而后在他不负师傅的期望考取功名后,此人在与自己一同喝酒时劝说自己带着这一身风水之术进宫,能更上一层楼,他也觉得很有道理,兴许能为自己入仕途助一把力便照着师傅的话如此言说了,看着江洹甚是满意的表情,一开始还沾沾自喜,没想到自己竟然是被人利用了,还是发生了这么大的事,无时无刻不感懊悔至极。
而后江洹派人铺天盖地地寻找此人,竟没有任何消息,仿佛人间蒸发了一样,很明显这个书生做了谋逆者的替罪羊。
舆论越来越大,百姓因为谋逆者之事无不惶恐,为了给天下人和宫中死去孩子的妾室一个交代,以表王室誓要斩杀谋逆者的决心,下令在闹市中当众砍下这个书生的头颅,一直挂在街头门口,为了警示叛逆者,也同样为了警醒自己,但等待这份痛苦的消散并不是那么容易的,很多妾室受不住这份失子之痛便自缢在了自己的殿中,丧礼接连不断,好些阵子不仅宫内,就连这江国上下都沉浸在一股死气沉沉的灰色氛围之中……
江洹给了众人一个交代,可唯独给不了自己一个交代,这份痛苦他无人可诉说,短短几夜之间许多白发都提前冒了出来,变得苍老了很多,他不说,江锦年也懂,他是在自责,愧疚到了极致。

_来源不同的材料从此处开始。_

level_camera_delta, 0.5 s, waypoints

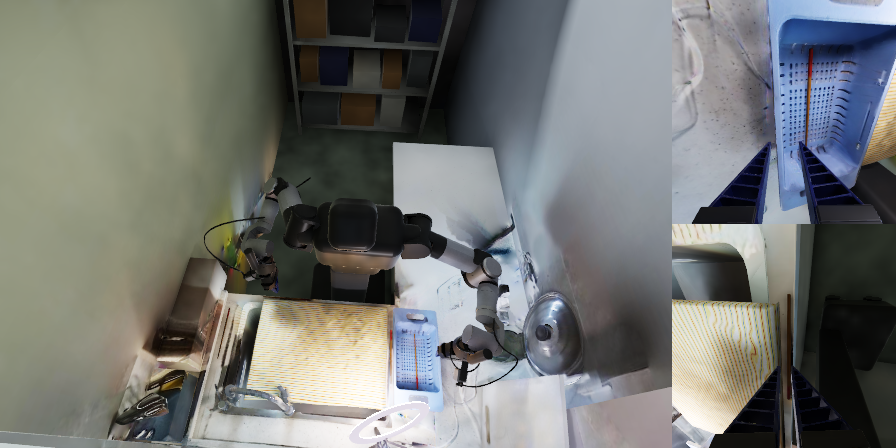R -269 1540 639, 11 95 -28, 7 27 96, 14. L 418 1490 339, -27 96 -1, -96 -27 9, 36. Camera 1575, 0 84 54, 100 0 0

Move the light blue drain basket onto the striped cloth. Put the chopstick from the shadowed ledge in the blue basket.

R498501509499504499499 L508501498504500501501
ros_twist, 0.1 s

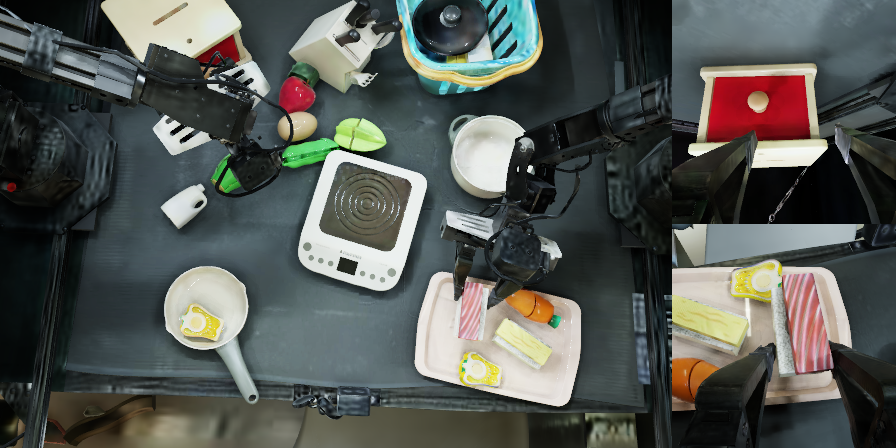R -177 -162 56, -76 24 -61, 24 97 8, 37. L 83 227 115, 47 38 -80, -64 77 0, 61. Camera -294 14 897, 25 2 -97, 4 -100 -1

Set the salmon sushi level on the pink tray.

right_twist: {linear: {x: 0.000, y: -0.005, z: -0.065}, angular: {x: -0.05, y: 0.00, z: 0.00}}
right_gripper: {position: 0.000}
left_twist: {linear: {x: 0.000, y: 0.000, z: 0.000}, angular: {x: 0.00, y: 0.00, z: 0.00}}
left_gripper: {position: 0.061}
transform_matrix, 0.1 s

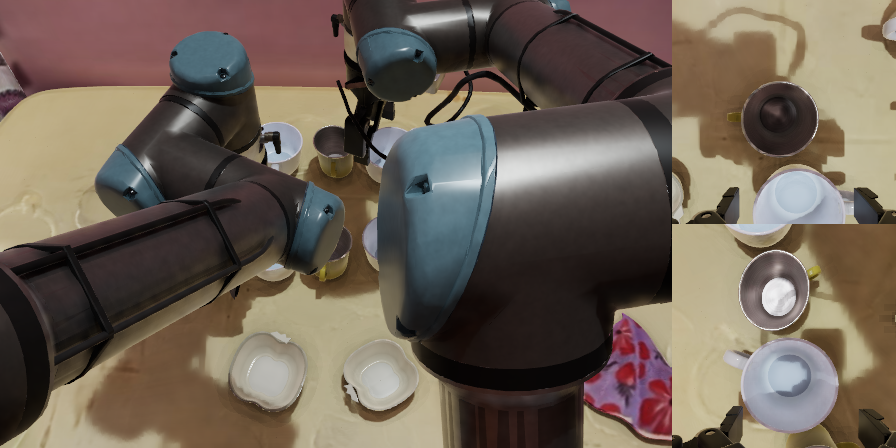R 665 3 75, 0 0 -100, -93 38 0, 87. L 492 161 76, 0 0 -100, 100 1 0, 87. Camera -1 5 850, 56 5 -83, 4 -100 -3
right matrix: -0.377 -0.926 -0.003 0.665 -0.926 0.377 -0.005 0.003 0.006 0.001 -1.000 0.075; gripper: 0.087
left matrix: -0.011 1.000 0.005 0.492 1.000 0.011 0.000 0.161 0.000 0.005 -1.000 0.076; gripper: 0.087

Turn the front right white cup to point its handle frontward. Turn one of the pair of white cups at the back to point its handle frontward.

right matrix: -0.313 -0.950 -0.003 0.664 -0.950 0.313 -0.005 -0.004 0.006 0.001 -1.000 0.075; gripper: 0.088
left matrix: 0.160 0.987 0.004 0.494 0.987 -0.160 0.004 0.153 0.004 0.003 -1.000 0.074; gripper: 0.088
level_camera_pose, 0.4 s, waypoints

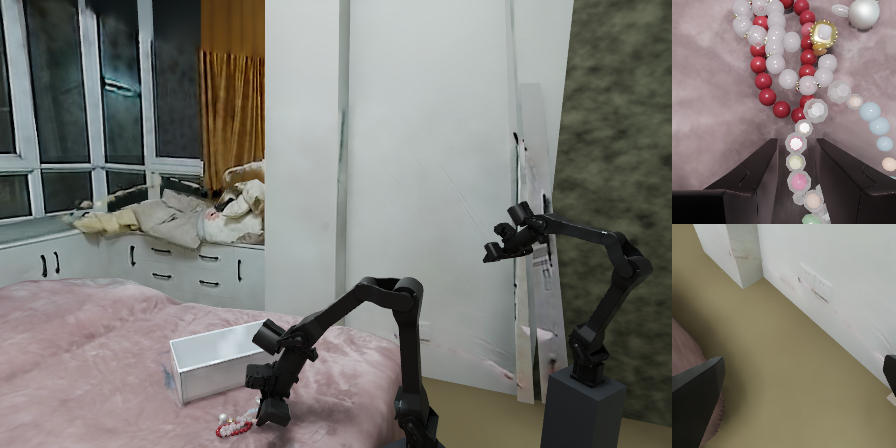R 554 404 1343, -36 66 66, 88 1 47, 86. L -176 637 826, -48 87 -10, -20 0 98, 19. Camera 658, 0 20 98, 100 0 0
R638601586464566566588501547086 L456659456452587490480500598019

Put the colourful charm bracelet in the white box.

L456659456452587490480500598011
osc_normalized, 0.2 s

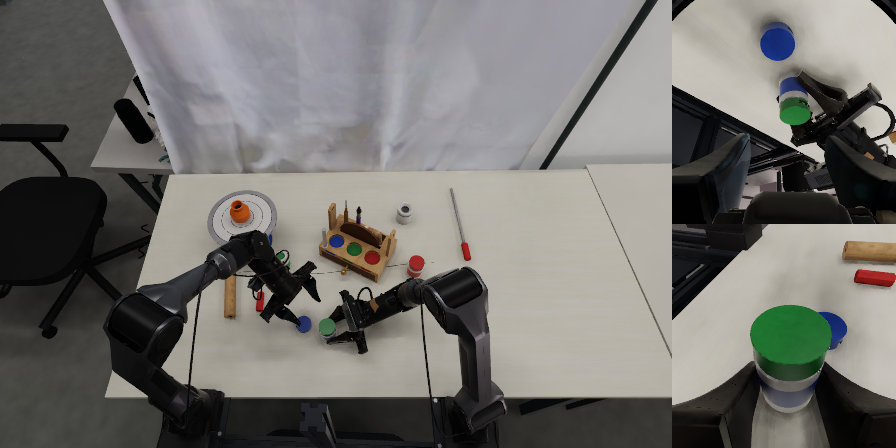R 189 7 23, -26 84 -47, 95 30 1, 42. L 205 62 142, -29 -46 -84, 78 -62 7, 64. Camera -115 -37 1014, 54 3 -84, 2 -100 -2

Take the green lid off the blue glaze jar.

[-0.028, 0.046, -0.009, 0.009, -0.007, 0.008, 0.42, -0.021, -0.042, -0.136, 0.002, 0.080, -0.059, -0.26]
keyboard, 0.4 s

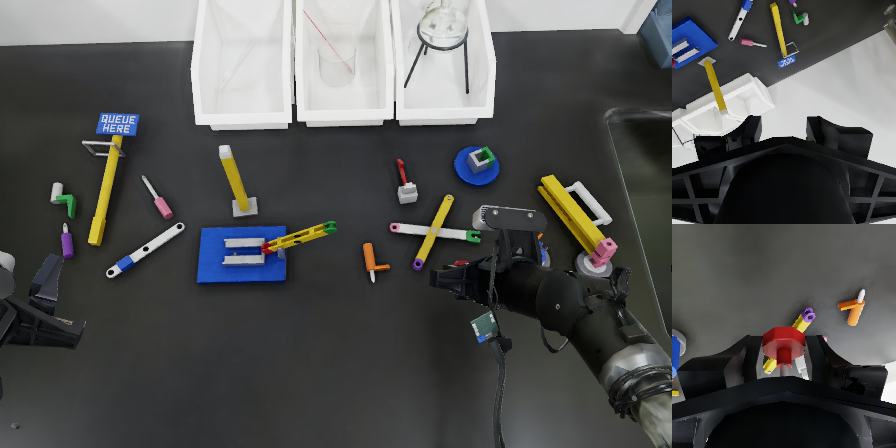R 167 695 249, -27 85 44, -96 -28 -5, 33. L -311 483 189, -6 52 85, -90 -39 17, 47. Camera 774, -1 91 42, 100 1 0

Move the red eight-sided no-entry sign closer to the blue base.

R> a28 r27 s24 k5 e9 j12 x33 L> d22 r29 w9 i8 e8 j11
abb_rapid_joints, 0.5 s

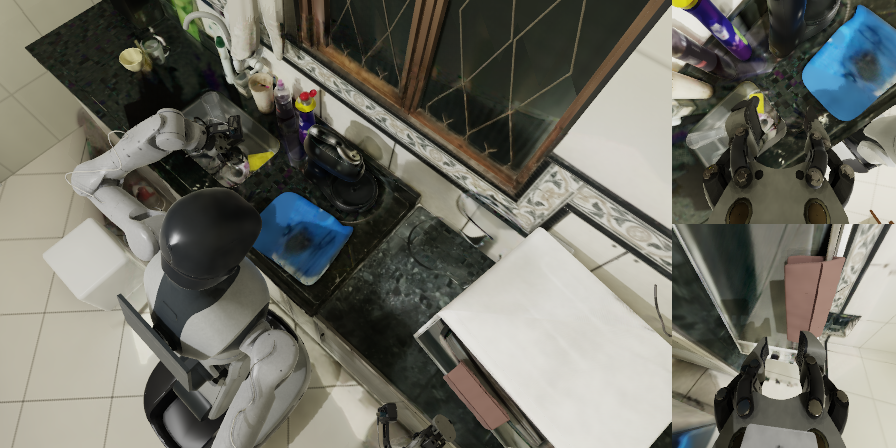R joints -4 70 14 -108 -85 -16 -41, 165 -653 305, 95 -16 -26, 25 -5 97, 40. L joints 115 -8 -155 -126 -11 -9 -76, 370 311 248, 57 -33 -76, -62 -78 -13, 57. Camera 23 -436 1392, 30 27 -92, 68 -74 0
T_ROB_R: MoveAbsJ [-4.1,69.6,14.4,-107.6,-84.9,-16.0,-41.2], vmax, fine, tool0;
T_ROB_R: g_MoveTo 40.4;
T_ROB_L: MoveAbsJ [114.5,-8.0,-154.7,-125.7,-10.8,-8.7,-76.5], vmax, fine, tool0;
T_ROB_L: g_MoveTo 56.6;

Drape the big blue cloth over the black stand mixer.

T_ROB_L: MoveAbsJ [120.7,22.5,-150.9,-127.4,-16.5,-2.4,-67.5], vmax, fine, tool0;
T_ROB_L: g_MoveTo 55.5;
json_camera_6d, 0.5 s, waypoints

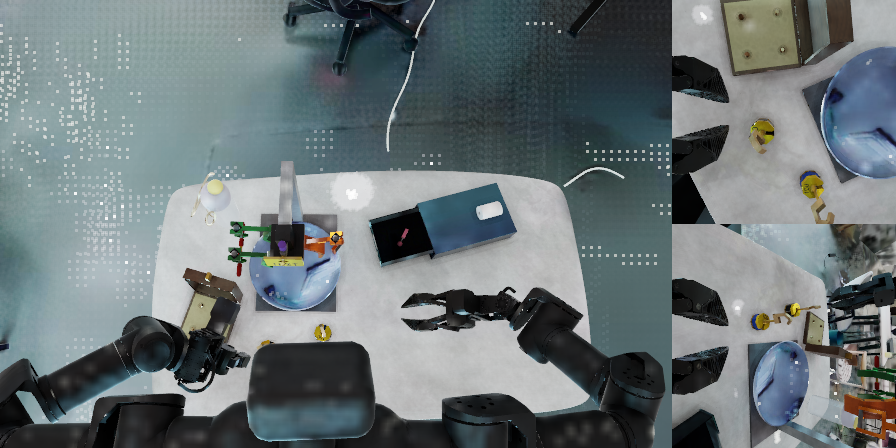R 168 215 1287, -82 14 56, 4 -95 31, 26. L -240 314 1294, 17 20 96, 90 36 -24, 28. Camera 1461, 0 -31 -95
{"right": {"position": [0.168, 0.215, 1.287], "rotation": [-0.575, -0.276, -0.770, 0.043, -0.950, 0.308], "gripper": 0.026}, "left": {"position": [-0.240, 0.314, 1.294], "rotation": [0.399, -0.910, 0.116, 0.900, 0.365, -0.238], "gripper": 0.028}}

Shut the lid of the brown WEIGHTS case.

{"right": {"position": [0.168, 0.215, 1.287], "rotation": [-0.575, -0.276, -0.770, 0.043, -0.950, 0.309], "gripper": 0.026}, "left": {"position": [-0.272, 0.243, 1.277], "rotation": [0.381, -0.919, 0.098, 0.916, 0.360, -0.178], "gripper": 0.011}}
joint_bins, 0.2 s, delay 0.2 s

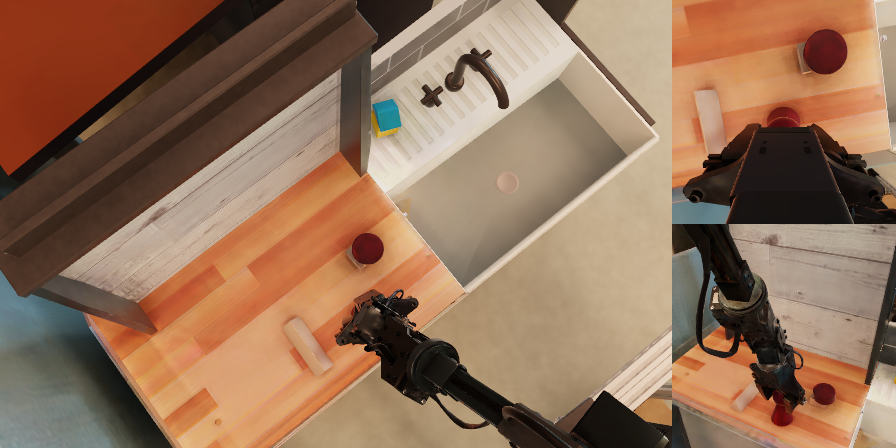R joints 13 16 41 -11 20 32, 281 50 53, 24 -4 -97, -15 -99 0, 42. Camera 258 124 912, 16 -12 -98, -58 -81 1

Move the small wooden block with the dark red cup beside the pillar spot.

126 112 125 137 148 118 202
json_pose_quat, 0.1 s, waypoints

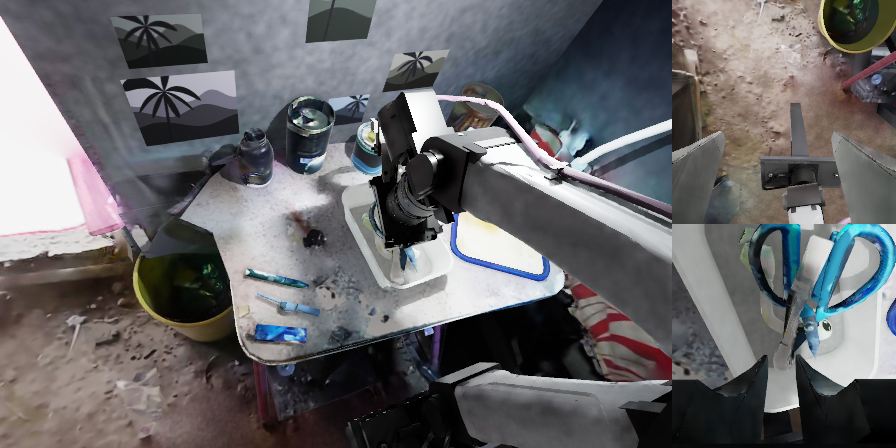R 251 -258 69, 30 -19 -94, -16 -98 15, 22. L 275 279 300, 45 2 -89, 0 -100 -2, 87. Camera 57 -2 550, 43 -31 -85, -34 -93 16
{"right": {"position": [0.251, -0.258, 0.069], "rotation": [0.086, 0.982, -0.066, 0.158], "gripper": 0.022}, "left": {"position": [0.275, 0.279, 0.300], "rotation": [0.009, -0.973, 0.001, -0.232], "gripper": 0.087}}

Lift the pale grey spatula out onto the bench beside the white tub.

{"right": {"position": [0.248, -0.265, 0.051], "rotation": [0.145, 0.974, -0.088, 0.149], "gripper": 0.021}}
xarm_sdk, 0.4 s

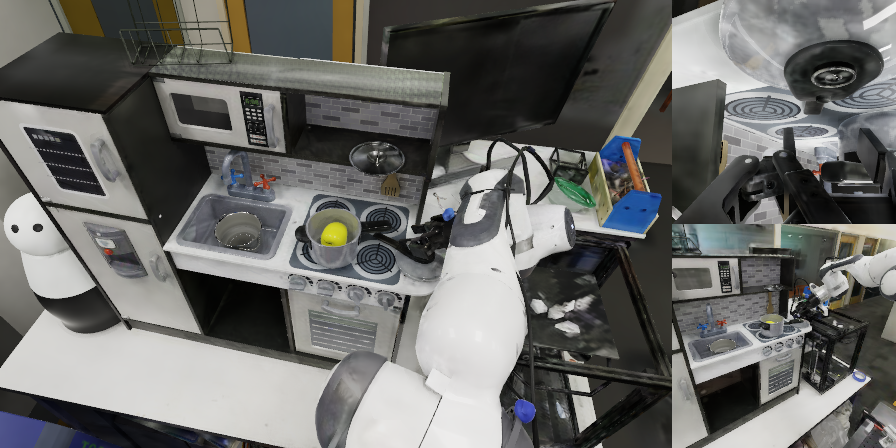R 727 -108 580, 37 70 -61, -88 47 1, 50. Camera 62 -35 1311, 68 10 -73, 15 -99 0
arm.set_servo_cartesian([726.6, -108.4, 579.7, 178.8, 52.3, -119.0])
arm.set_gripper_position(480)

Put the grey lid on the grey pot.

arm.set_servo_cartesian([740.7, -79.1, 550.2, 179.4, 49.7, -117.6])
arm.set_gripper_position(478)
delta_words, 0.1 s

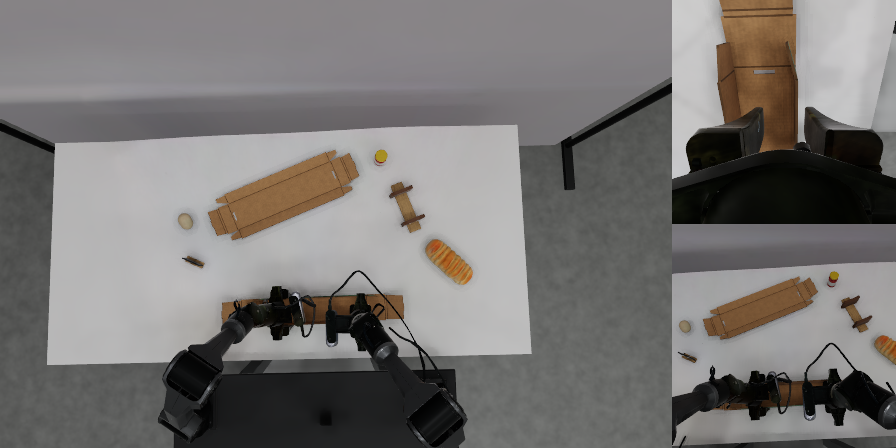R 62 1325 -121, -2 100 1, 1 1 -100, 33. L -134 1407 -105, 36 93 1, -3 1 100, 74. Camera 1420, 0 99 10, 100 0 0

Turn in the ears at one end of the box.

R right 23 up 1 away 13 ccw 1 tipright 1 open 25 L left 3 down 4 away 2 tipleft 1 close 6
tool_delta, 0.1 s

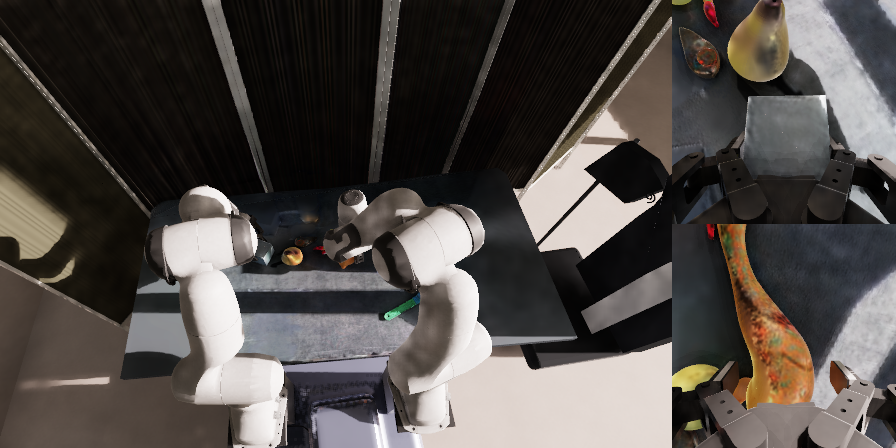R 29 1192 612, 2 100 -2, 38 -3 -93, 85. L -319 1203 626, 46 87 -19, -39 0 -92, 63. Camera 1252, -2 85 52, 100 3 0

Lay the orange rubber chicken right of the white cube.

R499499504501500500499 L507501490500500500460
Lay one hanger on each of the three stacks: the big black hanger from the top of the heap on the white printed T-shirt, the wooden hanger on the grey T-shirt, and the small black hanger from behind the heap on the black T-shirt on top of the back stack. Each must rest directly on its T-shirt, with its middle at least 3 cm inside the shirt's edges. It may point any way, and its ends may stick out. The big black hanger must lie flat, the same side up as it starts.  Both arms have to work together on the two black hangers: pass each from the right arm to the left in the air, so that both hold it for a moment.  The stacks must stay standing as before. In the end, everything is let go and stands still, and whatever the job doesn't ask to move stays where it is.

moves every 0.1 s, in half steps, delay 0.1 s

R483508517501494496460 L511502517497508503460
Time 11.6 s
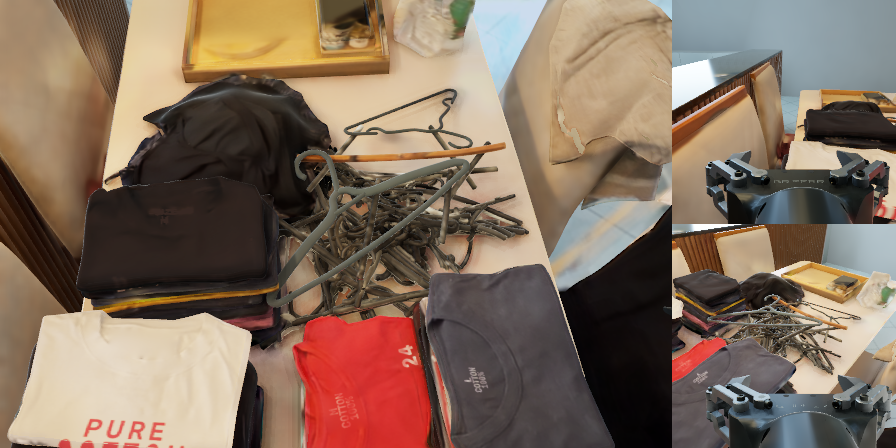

一开始江锦年也不愿见他,因为只要一看到他,就会想到南渡,就会想到弟弟们这么多熟悉的面孔如今再也见不到了,他们都很年幼啊,纵使他们再不懂事也不应因为他的一个决定就此再也逃不出那片大海,同时更会想到自己的大哥,想到自己那从未谋面就早年长辞人间的母亲,想到没有依靠的自己和姐姐……
后来看到他如此苍老的模样,也不忍再躲他不见,索性就主动将很多事务揽在了自己的身上,这样也是为了分散自己痛苦难言的情感,但还是不肯和江洹多说几句话,江洹也知道自己罪不可恕,知道江锦年在躲着他,每日早朝之前都要先江锦年一步乘马车去宫外宗庙忏悔,自此以后只吃斋食。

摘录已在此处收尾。